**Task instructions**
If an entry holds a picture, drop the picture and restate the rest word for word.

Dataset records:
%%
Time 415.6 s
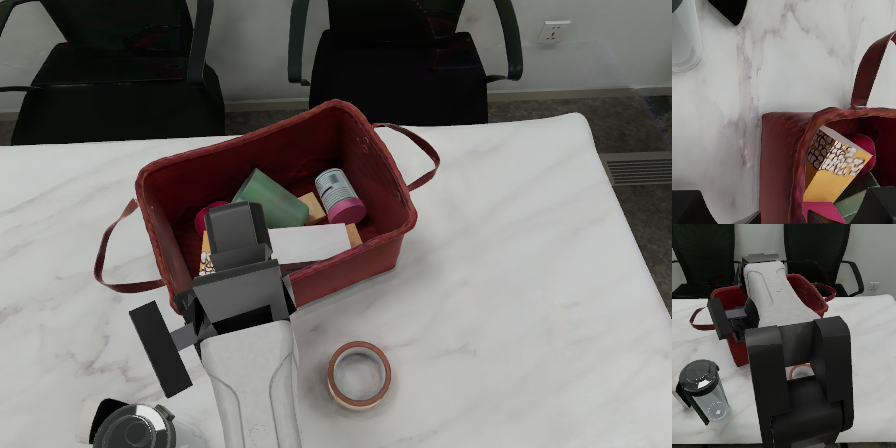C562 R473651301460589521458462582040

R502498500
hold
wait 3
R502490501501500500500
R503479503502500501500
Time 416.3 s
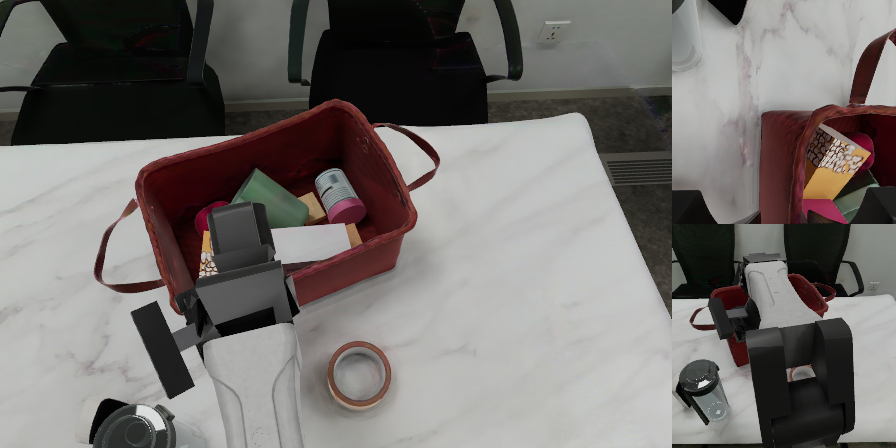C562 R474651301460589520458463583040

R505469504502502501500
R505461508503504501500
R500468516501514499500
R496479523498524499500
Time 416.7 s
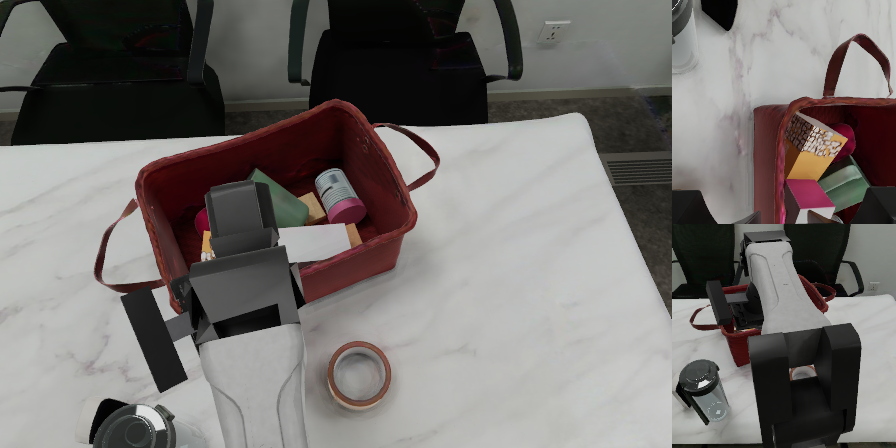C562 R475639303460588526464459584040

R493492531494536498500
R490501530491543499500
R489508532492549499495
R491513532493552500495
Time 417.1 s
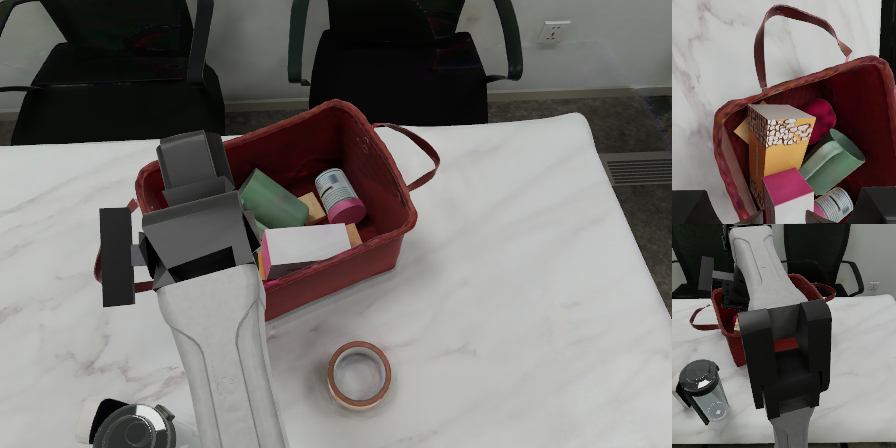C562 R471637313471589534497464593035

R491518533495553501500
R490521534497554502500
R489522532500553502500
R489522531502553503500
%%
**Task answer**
Time 415.6 s
C562 R473651301460589521458462582040

R502498500
hold
wait 3
R502490501501500500500
R503479503502500501500
Time 416.3 s
C562 R474651301460589520458463583040

R505469504502502501500
R505461508503504501500
R500468516501514499500
R496479523498524499500
Time 416.7 s
C562 R475639303460588526464459584040

R493492531494536498500
R490501530491543499500
R489508532492549499495
R491513532493552500495
Time 417.1 s
C562 R471637313471589534497464593035

R491518533495553501500
R490521534497554502500
R489522532500553502500
R489522531502553503500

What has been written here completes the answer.